[SOLVED] Slow query, Large dataset

Questions about the MySQL, PostgreSQL, and most other databases, as well as using it with PHP can be asked here.

Moderator: General Moderators

Post Reply
User avatar
Benjamin
Site Administrator
Posts: 6935
Joined: Sun May 19, 2002 10:24 pm

[SOLVED] Slow query, Large dataset

Post by Benjamin »

I've set aside a dedicated linux server to run this query. I've got it setup on an AMD 64bit dual core with 4gb of ram. MySQL is configured to use as much ram as it needs.

I have a large set of data that I need to calculate similarity scores on. My goal is to have all of the processing done within 2 months.

The problem is that I have not been able to get a query to run fast enough. I have a query below that is taking way too long to run. It takes over 10 hours and I need to run it a few thousand times. MySQL CPU usage is pegged at 100% which is good because it means it's not hitting the disk often.

My goal is to get it down to 1 hour or less.


Here is a stripped down version of the query which is using subselects. It's been running for 34730 seconds so far.

Code: Select all

 
UPDATE
  data_pairs dp
SET
  dp.score_all_similarity
  = dp.score_all_similarity + (1 / (1 + SQRT(POW((SELECT ((dp1.int_1 / sp1.int_2) * 100) FROM data_store dp1 WHERE dp1.object_id = dp.object_id_1 AND dp1.date = '{$date['date']}' LIMIT 1) - (SELECT ((dp2.int_1 / dp2.int_2) * 100) FROM data_store dp2 WHERE dp2.object_id = dp.object_id_2 AND dp2.date = '{$date['date']}' LIMIT 1), 2)))),
  dp.score_all_weight = dp.score_all_weight + 1;
 
Here is a version of the query that doesn't use subselects. I let it run for about 2 or 3 hours.

Code: Select all

 
UPDATE
  data_pairs dp,
  data_store dp1,
  data_store dp2
SET
  dp.score_all_similarity
    = dp.score_all_similarity + 1 / (1 + SQRT(POW(((dp1.int_1 / dp1.int_2) * 100) - ((dp2.int_1 / dp2.int_2) * 100), 2))),
  dp.score_all_weight = dp.score_all_weight + 1
WHERE
  dp1.object_id = dp.object_id_1
  AND dp2.object_id = dp.object_id_2
  AND dp1.date = '{$date['date']}'
  AND dp2.date = dp1.date;
 
There are 5.9 million records in the data_pairs table with an index on the primary key.
There are 8.8 million records in the data_store table with indexes on object_id and date.

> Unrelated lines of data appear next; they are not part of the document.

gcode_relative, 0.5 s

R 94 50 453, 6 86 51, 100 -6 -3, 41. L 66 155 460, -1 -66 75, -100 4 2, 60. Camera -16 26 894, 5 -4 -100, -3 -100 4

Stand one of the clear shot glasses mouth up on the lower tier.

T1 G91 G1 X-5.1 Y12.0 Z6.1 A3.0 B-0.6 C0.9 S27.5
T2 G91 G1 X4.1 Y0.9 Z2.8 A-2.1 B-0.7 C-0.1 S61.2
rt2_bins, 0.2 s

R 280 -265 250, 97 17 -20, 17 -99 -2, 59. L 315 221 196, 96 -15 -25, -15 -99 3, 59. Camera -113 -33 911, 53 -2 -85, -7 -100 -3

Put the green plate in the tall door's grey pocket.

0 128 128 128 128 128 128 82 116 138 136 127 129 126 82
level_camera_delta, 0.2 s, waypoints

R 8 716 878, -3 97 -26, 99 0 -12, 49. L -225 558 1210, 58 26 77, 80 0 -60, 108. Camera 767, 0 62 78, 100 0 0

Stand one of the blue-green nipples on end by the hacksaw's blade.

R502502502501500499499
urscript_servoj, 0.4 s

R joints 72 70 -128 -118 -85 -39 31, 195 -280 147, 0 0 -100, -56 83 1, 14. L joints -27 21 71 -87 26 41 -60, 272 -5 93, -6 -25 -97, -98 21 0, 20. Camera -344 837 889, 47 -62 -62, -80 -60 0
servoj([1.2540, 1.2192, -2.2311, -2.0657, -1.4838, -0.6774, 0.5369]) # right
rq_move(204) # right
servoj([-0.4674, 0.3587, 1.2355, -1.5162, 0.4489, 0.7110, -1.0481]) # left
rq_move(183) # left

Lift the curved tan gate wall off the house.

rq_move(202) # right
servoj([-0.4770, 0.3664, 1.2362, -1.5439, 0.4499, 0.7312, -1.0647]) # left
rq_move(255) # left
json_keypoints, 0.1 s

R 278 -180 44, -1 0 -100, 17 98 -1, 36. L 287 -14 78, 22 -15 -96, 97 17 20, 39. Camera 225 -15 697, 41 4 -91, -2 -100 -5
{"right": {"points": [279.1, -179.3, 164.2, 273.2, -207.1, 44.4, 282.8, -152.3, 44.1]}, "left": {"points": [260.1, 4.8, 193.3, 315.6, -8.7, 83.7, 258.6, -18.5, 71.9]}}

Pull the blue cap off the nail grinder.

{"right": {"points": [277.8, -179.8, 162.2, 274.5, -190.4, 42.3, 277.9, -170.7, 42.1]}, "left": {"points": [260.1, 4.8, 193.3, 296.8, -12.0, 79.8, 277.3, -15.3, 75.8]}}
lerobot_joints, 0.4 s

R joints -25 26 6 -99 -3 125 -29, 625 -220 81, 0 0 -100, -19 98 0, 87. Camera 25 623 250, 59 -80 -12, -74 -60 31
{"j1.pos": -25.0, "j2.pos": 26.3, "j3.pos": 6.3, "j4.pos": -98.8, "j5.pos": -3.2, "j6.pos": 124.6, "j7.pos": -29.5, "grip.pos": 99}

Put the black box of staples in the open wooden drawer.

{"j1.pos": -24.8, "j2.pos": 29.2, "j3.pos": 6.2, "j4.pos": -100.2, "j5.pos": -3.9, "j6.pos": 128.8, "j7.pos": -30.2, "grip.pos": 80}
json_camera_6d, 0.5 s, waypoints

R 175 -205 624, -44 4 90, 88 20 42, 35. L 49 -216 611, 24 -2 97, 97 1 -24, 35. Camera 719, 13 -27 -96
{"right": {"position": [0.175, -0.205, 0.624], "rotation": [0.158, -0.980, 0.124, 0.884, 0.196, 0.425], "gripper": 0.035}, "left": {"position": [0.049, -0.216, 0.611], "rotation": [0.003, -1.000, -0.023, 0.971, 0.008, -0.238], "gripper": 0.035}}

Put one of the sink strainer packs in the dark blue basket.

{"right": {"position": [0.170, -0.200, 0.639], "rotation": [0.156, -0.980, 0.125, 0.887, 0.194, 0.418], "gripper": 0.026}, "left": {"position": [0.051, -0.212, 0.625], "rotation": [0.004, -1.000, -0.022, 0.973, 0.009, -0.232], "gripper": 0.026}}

This query updates two fields in every row of the data_pairs table by pulling two records from the data_store table.

Running the subquery by itself takes 0.0024 seconds.

Any ideas here?
Last edited by Benjamin on Sat Jul 19, 2008 3:52 pm, edited 1 time in total.
dml
Forum Contributor
Posts: 133
Joined: Sat Jan 26, 2008 2:20 pm

Re: Slow query, Large dataset

Post by dml »

Can you convert the UPDATE into a SELECT and run an EXPLAIN on it?

Code: Select all

 
EXPLAIN
SELECT * FROM
  data_pairs dp,
  data_store dp1,
  data_store dp2
WHERE
  dp1.object_id = dp.object_id_1
  AND dp2.object_id = dp.object_id_2
  AND dp1.date = '{$date['date']}'
  AND dp2.date = dp1.date;
 
User avatar
Benjamin
Site Administrator
Posts: 6935
Joined: Sun May 19, 2002 10:24 pm

Re: Slow query, Large dataset

Post by Benjamin »

Here are the results of explain.

Code: Select all

 
id select_type table type possible_keys  key       key_len ref                       rows    Extra
1  SIMPLE      sp    ALL  NULL           NULL      NULL    NULL                      5970240      
1  SIMPLE      sp2   ref  object_id,date object_id 2       data_store.sp.object_id_2 2551    Using where
1  SIMPLE      sp1   ref  object_id,date object_id 2       data_store.sp.object_id_1 2551    Using where
 
dml
Forum Contributor
Posts: 133
Joined: Sat Jan 26, 2008 2:20 pm

Re: Slow query, Large dataset

Post by dml »

Ok, so (using phpish pseudocode) mysql is doing:

Code: Select all

 
foreach($data_pairs_table as $data_pair){ // around 5 million iterations
  $list1 = $objects_table->index_lookup("id=".$data_pair->obj1id);
  $list2 = $objects_table->index_lookup("id=".$data_pair->obj2id);
  foreach($list1 as $obj1){ // around 2500 iterations
    foreach($list2 as $obj2){ // around 2500 iterations
      if(the dates and ids match){
       // output a row (or update the similarity score for this combination)
      }
   }
  }
}
 
Given your knowledge of the data, is that a sensible way of doing it, or would you have approached it another way? There's a filter on date that looks like it might cut down the amount of data to be processed, or would it?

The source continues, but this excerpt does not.